New York Mayor polls: Zohran Mamdani, 33, accused of having a 'silver spoon'; What is the Indian-American’s Punjab link
Mayor Eric Adams officially kicked off his independent reelection campaign Thursday, vowing to fight for “working-class New Yorkers” while taking sharp aim at Indian-American Democratic nominee Zohran Mamdani, a progressive upstart who stunned the political world by defeating Andrew Cuomo in the primary.
"This election is a choice between a candidate with a blue collar and one with a 'silver spoon'," Adams said, adding, "A choice between dirty fingernails and manicured nails."
Adams framed himself as a street-savvy pragmatist against what he called Mamdani’s out-of-touch idealism.
"I'm not interested in Twitter politics; I'm interested in getting the trash picked up," Adams told his supporters Thursday, taking a dig at Mamdani.
"I'm not interested in slogans; I'm interested in solutions."
Mamdani, 33, a democratic socialist and state assemblyman, has surged to prominence with a grassroots campaign focused on the city’s cost-of-living crisis.
But Adams, freshly cleared of federal corruption charges, is betting that moderate voters still prefer his brand of swagger and public safety-first politics.
Two days ago, progressive upstart Mamdani declared a stunning Democratic primary victory over former Gov Andrew Cuomo, the presumed favourite despite a sexual harassment scandal that forced him from office four years ago.
Results will be finalised after the city's ranked-choice vote-counting resumes July 1, and the winner advances to November's election against candidates, including Republican Curtis Sliwa, the founder of the Guardian Angels anti-crime group.

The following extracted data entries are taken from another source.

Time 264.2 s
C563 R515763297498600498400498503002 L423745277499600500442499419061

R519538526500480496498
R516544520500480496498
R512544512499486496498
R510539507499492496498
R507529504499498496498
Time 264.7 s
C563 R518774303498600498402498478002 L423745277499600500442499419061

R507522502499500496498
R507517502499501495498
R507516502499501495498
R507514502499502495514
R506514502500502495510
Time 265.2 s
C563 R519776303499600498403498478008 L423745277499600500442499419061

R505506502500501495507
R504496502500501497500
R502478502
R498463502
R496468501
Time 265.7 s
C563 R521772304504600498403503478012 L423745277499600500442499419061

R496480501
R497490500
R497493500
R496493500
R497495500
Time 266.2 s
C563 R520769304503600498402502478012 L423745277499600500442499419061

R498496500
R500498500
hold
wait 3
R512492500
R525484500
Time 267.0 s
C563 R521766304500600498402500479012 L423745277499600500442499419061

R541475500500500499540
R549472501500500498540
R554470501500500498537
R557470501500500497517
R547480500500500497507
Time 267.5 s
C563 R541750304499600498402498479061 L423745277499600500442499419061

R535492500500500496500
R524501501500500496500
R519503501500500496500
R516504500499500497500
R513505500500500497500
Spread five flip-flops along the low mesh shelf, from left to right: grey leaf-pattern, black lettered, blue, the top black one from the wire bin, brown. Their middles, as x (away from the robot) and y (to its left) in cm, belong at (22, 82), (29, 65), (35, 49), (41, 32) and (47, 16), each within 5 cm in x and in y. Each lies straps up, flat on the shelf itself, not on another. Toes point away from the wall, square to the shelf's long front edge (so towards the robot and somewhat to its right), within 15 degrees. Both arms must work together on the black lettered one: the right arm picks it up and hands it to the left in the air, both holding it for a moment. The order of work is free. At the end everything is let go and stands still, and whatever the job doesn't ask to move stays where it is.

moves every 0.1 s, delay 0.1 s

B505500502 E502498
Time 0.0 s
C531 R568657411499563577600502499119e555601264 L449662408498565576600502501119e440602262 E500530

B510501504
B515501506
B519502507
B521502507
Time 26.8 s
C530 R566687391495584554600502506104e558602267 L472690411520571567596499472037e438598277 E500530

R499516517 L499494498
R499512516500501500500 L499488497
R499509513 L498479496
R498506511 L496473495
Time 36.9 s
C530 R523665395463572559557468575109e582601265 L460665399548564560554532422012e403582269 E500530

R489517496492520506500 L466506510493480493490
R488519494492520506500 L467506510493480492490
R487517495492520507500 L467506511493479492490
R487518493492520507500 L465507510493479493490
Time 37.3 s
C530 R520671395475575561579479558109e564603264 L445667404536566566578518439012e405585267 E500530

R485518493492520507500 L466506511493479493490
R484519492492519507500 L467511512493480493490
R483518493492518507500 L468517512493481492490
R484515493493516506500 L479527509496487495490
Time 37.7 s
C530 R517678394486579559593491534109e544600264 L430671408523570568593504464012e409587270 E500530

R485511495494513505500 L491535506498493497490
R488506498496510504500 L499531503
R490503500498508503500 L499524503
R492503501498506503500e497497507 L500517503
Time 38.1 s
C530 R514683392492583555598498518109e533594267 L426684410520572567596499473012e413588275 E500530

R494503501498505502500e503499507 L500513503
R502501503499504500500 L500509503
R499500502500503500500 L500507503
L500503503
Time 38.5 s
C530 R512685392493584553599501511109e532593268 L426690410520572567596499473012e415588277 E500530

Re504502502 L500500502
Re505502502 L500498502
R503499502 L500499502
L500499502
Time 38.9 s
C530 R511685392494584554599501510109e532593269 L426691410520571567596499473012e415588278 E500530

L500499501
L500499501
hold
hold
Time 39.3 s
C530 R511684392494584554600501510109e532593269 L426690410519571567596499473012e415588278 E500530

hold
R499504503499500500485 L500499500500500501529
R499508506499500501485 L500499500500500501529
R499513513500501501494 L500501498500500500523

Mamdani is the son of Mahmood Mamdani, a professor at Columbia University, of Gujarati Muslim descent, and his mother is Mira Nair, an Indian-American filmmaker from Punjab and recipient of the Padma Bhushan award. He graduated from a private liberal arts college, worked as a foreclosure prevention counselor, and had a side hustle as a rapper before first being elected to the New York Assembly in 2020.